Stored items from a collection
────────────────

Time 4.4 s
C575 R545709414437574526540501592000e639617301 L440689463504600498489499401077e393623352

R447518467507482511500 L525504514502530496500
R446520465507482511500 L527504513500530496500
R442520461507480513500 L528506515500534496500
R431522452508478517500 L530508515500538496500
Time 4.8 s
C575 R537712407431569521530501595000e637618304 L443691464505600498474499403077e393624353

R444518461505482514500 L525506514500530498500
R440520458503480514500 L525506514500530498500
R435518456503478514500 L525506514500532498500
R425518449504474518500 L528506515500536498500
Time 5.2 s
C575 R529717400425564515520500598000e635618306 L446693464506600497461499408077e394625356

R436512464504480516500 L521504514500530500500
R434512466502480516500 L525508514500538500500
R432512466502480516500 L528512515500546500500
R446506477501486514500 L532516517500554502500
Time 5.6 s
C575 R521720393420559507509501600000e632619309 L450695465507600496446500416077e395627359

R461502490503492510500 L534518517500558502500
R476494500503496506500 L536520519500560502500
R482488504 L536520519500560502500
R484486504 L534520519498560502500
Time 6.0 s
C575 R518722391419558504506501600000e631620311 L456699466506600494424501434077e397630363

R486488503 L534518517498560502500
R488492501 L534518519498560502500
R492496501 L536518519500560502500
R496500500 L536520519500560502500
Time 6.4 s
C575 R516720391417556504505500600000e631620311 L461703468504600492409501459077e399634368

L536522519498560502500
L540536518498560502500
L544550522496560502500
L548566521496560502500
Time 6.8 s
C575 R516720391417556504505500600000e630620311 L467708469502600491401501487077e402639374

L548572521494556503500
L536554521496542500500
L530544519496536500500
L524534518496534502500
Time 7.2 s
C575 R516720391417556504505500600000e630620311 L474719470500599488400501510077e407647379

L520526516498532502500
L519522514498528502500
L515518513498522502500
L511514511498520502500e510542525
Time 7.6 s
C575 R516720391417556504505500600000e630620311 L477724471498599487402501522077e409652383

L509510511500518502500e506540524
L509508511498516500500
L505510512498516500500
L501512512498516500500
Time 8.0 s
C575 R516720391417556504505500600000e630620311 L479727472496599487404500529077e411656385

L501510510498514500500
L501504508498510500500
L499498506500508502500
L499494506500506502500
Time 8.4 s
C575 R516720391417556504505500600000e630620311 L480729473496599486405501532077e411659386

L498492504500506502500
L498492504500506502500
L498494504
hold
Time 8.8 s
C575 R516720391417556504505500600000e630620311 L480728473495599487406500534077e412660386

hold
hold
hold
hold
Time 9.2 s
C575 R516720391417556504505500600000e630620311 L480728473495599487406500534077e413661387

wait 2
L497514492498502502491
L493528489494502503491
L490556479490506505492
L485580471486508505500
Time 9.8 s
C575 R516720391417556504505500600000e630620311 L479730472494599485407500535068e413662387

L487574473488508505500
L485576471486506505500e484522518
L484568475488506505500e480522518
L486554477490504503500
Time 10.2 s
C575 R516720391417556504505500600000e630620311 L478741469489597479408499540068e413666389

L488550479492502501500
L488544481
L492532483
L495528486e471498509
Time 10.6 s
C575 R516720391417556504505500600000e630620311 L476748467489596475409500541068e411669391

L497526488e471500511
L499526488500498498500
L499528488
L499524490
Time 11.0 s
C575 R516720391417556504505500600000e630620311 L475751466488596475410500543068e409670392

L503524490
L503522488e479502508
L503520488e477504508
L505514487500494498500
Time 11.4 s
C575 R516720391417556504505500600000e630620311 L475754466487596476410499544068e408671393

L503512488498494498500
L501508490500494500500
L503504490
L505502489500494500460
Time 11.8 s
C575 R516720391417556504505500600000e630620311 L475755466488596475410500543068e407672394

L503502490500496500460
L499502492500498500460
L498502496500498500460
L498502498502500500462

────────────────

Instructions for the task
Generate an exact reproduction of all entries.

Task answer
Time 4.4 s
C575 R545709414437574526540501592000e639617301 L440689463504600498489499401077e393623352

R447518467507482511500 L525504514502530496500
R446520465507482511500 L527504513500530496500
R442520461507480513500 L528506515500534496500
R431522452508478517500 L530508515500538496500
Time 4.8 s
C575 R537712407431569521530501595000e637618304 L443691464505600498474499403077e393624353

R444518461505482514500 L525506514500530498500
R440520458503480514500 L525506514500530498500
R435518456503478514500 L525506514500532498500
R425518449504474518500 L528506515500536498500
Time 5.2 s
C575 R529717400425564515520500598000e635618306 L446693464506600497461499408077e394625356

R436512464504480516500 L521504514500530500500
R434512466502480516500 L525508514500538500500
R432512466502480516500 L528512515500546500500
R446506477501486514500 L532516517500554502500
Time 5.6 s
C575 R521720393420559507509501600000e632619309 L450695465507600496446500416077e395627359

R461502490503492510500 L534518517500558502500
R476494500503496506500 L536520519500560502500
R482488504 L536520519500560502500
R484486504 L534520519498560502500
Time 6.0 s
C575 R518722391419558504506501600000e631620311 L456699466506600494424501434077e397630363

R486488503 L534518517498560502500
R488492501 L534518519498560502500
R492496501 L536518519500560502500
R496500500 L536520519500560502500
Time 6.4 s
C575 R516720391417556504505500600000e631620311 L461703468504600492409501459077e399634368

L536522519498560502500
L540536518498560502500
L544550522496560502500
L548566521496560502500
Time 6.8 s
C575 R516720391417556504505500600000e630620311 L467708469502600491401501487077e402639374

L548572521494556503500
L536554521496542500500
L530544519496536500500
L524534518496534502500
Time 7.2 s
C575 R516720391417556504505500600000e630620311 L474719470500599488400501510077e407647379

L520526516498532502500
L519522514498528502500
L515518513498522502500
L511514511498520502500e510542525
Time 7.6 s
C575 R516720391417556504505500600000e630620311 L477724471498599487402501522077e409652383

L509510511500518502500e506540524
L509508511498516500500
L505510512498516500500
L501512512498516500500
Time 8.0 s
C575 R516720391417556504505500600000e630620311 L479727472496599487404500529077e411656385

L501510510498514500500
L501504508498510500500
L499498506500508502500
L499494506500506502500
Time 8.4 s
C575 R516720391417556504505500600000e630620311 L480729473496599486405501532077e411659386

L498492504500506502500
L498492504500506502500
L498494504
hold
Time 8.8 s
C575 R516720391417556504505500600000e630620311 L480728473495599487406500534077e412660386

hold
hold
hold
hold
Time 9.2 s
C575 R516720391417556504505500600000e630620311 L480728473495599487406500534077e413661387

wait 2
L497514492498502502491
L493528489494502503491
L490556479490506505492
L485580471486508505500
Time 9.8 s
C575 R516720391417556504505500600000e630620311 L479730472494599485407500535068e413662387

L487574473488508505500
L485576471486506505500e484522518
L484568475488506505500e480522518
L486554477490504503500
Time 10.2 s
C575 R516720391417556504505500600000e630620311 L478741469489597479408499540068e413666389

L488550479492502501500
L488544481
L492532483
L495528486e471498509
Time 10.6 s
C575 R516720391417556504505500600000e630620311 L476748467489596475409500541068e411669391

L497526488e471500511
L499526488500498498500
L499528488
L499524490
Time 11.0 s
C575 R516720391417556504505500600000e630620311 L475751466488596475410500543068e409670392

L503524490
L503522488e479502508
L503520488e477504508
L505514487500494498500
Time 11.4 s
C575 R516720391417556504505500600000e630620311 L475754466487596476410499544068e408671393

L503512488498494498500
L501508490500494500500
L503504490
L505502489500494500460
Time 11.8 s
C575 R516720391417556504505500600000e630620311 L475755466488596475410500543068e407672394

L503502490500496500460
L499502492500498500460
L498502496500498500460
L498502498502500500462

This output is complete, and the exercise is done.